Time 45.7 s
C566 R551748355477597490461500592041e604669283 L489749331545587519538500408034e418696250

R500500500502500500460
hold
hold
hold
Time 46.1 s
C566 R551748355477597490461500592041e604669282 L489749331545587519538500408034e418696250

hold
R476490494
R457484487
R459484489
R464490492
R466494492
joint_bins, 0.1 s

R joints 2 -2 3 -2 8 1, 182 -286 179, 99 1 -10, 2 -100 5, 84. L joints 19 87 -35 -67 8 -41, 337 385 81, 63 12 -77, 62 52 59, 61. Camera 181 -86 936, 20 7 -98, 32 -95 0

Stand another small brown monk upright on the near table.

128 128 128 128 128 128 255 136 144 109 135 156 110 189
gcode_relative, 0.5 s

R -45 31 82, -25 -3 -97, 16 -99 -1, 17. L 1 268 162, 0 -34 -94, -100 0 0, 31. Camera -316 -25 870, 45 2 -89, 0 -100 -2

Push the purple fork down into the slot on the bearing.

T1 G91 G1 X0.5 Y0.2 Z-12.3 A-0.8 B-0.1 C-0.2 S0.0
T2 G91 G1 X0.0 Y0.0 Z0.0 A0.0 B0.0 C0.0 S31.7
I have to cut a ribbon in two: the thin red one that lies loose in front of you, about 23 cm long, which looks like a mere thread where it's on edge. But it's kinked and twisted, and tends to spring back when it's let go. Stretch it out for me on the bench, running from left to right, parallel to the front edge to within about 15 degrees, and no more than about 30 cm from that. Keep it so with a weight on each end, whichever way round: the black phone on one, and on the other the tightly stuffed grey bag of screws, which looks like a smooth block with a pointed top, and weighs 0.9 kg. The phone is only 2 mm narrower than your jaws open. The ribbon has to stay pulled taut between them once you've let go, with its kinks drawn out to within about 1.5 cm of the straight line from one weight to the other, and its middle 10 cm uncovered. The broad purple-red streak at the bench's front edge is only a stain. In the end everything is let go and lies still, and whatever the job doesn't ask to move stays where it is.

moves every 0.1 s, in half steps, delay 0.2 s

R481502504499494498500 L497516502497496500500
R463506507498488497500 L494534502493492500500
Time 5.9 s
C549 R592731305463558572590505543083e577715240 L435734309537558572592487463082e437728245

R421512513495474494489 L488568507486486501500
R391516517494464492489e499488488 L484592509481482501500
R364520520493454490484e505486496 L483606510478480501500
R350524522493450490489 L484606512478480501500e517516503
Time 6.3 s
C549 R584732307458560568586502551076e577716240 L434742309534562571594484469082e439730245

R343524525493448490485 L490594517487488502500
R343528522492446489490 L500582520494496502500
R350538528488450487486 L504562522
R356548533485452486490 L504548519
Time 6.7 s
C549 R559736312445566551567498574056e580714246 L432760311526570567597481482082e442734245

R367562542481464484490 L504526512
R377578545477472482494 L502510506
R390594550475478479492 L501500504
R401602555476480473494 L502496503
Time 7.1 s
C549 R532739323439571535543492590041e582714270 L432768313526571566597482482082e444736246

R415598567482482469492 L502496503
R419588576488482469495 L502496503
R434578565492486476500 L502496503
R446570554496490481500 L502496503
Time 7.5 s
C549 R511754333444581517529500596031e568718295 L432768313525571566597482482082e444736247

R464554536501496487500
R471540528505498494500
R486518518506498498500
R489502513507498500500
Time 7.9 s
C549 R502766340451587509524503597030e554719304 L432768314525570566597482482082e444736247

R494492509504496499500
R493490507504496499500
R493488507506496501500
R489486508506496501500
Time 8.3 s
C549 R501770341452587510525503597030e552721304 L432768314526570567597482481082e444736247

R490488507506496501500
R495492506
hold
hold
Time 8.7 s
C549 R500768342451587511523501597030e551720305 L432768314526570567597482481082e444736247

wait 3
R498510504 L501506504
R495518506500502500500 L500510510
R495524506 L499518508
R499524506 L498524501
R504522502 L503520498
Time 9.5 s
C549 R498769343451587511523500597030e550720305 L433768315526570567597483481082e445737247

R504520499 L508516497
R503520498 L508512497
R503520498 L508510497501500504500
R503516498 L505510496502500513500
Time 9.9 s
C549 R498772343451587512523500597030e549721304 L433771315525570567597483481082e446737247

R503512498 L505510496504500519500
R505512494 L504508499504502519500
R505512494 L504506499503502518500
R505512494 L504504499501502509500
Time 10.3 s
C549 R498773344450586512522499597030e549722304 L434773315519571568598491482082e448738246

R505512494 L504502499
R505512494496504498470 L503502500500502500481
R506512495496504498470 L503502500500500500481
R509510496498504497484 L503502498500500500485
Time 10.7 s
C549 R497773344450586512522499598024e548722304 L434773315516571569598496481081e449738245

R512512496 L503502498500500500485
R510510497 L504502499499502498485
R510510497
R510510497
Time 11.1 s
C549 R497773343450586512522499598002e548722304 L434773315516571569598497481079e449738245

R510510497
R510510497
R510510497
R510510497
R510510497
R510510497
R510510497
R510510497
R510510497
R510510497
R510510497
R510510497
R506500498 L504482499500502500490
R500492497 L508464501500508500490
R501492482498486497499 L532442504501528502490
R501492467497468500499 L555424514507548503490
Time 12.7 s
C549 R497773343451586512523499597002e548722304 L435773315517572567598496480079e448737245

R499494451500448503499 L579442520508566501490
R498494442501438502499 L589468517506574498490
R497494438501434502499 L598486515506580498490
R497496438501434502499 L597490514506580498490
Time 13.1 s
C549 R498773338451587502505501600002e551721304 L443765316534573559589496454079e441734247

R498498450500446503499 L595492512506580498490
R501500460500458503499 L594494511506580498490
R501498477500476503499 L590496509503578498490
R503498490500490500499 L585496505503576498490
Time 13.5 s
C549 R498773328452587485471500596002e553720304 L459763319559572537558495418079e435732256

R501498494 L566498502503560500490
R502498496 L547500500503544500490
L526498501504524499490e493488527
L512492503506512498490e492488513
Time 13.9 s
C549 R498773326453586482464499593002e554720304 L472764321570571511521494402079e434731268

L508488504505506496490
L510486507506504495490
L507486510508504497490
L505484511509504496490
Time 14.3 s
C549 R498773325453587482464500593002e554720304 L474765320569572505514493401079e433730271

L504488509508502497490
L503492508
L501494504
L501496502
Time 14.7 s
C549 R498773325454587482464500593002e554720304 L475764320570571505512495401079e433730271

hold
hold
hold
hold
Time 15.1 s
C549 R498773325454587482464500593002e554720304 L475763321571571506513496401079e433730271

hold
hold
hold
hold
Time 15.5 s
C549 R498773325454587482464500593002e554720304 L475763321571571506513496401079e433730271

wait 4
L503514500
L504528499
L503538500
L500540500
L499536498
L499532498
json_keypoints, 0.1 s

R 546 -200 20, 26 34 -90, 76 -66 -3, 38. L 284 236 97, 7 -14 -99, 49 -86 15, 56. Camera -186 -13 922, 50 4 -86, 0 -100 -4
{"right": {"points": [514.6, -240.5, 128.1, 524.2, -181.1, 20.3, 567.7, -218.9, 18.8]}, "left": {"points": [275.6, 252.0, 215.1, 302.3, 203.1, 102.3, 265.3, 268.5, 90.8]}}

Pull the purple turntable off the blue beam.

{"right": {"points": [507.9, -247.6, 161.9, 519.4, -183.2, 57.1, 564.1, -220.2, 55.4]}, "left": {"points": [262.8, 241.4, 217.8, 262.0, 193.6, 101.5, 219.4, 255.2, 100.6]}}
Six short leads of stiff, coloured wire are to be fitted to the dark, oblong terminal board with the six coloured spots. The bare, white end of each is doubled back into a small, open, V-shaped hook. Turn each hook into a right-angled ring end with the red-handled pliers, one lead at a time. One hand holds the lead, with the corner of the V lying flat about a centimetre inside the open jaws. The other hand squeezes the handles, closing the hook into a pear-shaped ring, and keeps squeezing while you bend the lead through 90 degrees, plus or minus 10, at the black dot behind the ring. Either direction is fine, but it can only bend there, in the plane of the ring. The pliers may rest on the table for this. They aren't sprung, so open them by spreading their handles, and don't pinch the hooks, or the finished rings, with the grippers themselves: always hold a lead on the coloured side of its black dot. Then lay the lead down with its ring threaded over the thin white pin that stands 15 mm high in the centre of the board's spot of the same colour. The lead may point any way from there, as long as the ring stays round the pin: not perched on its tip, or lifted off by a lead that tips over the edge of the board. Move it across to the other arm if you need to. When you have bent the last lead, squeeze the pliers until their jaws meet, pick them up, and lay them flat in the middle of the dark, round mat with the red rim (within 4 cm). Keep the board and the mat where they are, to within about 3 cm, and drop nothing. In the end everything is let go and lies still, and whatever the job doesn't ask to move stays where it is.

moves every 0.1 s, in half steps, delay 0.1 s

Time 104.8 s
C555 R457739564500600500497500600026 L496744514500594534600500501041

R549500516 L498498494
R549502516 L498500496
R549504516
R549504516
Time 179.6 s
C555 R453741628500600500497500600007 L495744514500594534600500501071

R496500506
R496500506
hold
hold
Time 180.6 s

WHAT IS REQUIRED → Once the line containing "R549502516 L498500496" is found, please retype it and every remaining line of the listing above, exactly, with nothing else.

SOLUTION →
R549502516 L498500496
R549504516
R549504516
Time 179.6 s
C555 R453741628500600500497500600007 L495744514500594534600500501071

R496500506
R496500506
hold
hold
Time 180.6 s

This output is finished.